Yo había visto muchos muertos, pero era la primera vez que uno me dirigía la palabra. La miré sobre el borde azucarado de mi copa vacía, como esperando. No sé bien lo que esperaba. Con los muertos anteriores nunca había tenido necesidad de decir nada. Tampoco sabía si ella quería que yo dijera algo. Uno nunca sabe bien cómo proceder con los muertos. Se sentó a la mesa, ocupando la silla opuesta a la mía, y sin dejar de sostenerme la mirada, hizo un leve movimiento de cabeza hacia la calle. Miré. El cantante fumaba en la vereda y conversaba con un grupo de amigos, recostado sobre la ventana del bar. Apoyada sobre uno de los parlantes, a la izquierda del improvisado escenario, descansaba su guitarra.
“¿Ese hombre?”, pregunté sin entender y con la oscura sensación de que el tipo de la mesa de al lado nos observaba. (No me pareció raro. Ella era el cadáver más hermoso del mundo. En su lugar, yo también la hubiera mirado). Afuera, el cuerpo de la voz que había escuchado cantar durante la última media hora se quebraba en una carcajada. Decidí que no parecía un asesino.

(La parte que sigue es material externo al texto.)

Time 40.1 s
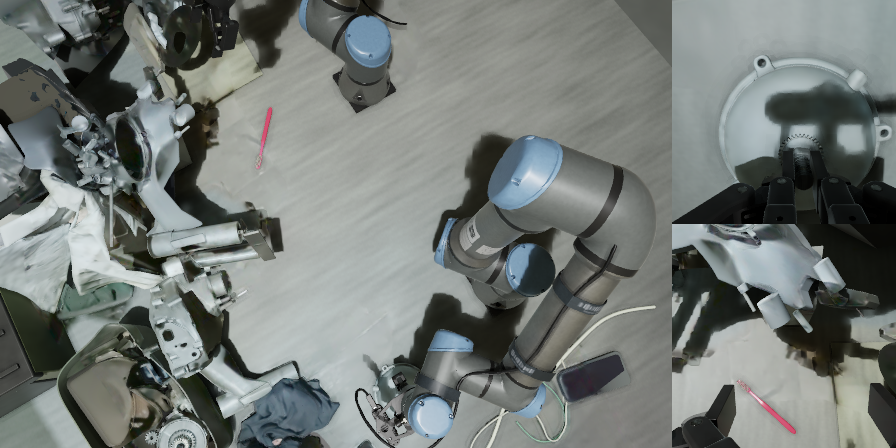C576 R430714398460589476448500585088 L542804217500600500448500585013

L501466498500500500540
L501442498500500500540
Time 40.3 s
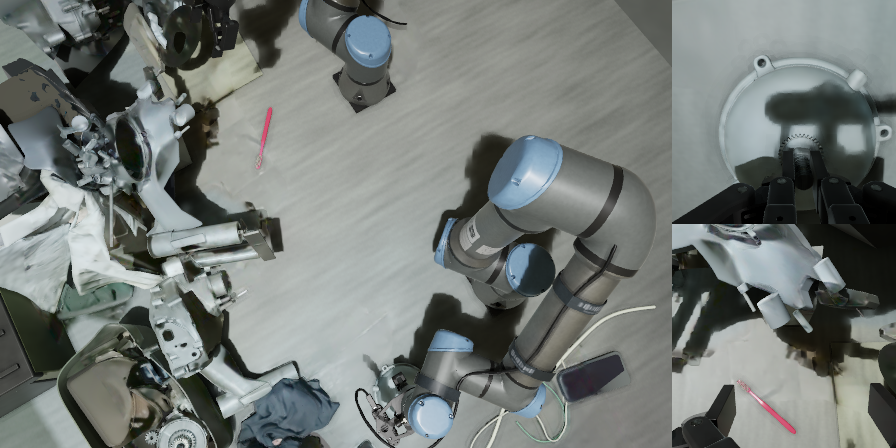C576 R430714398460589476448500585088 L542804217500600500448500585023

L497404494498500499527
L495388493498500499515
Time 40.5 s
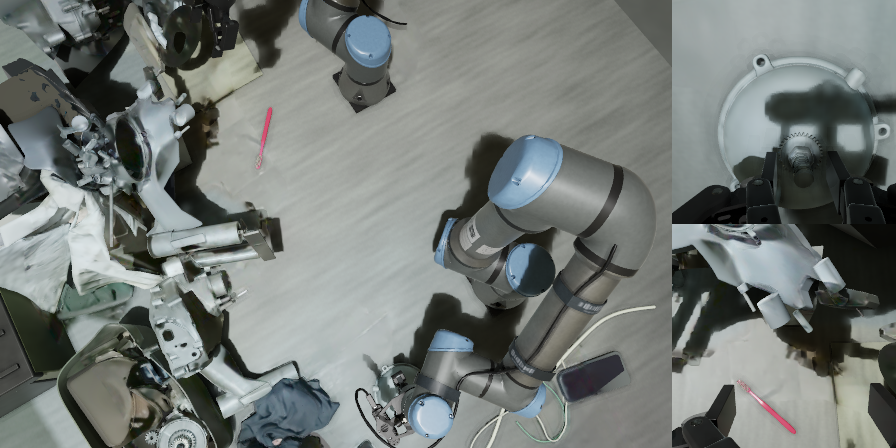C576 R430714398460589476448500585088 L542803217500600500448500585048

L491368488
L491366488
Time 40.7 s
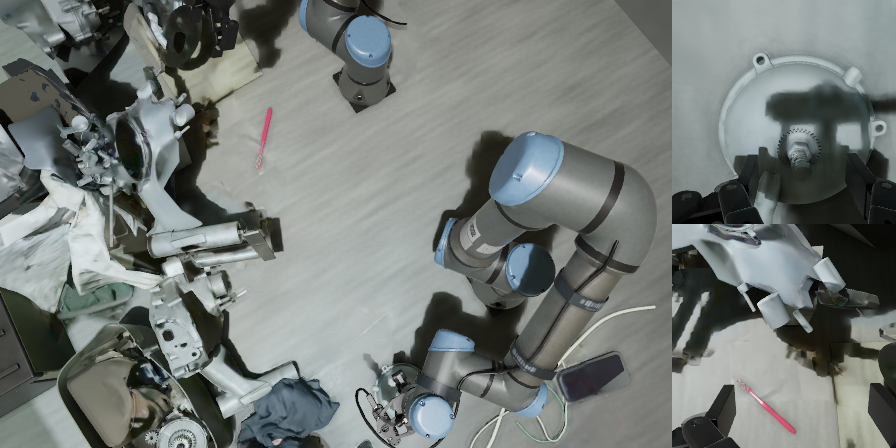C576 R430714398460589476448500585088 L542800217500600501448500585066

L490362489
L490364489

Durante los quince minutos del intervalo la escuché contarme su historia. De repente comencé a sentirme más alto, pero en seguida comprendí que no era yo el que crecía, sino ella la que se hundía. A medida que hablaba, el piso parecía ceder bajo su silla, sumergiéndola de un modo inexplicable. Cuando el tipo volvió a agarrar la guitarra, ella se puso de pie y se recostó sobre una de las paredes laterales del bar, tenía la cabeza casi a ras del suelo, pero nadie excepto yo parecía notarlo. Decidí irme, convencido de que al día siguiente la resaca me desentendería del asunto.
“Esa mujer acaba de matarme”, le susurré al mozo mientras dejaba el billete al lado de la copa. Él me miró con el asombro de quien ha visto muchos borrachos, pero nunca antes uno muerto. Hice un leve movimiento de cabeza hacia la izquierda. La nuca de la muerta descansaba sobre la base del perchero, y sus ojos escuchaban embelesados al cantante.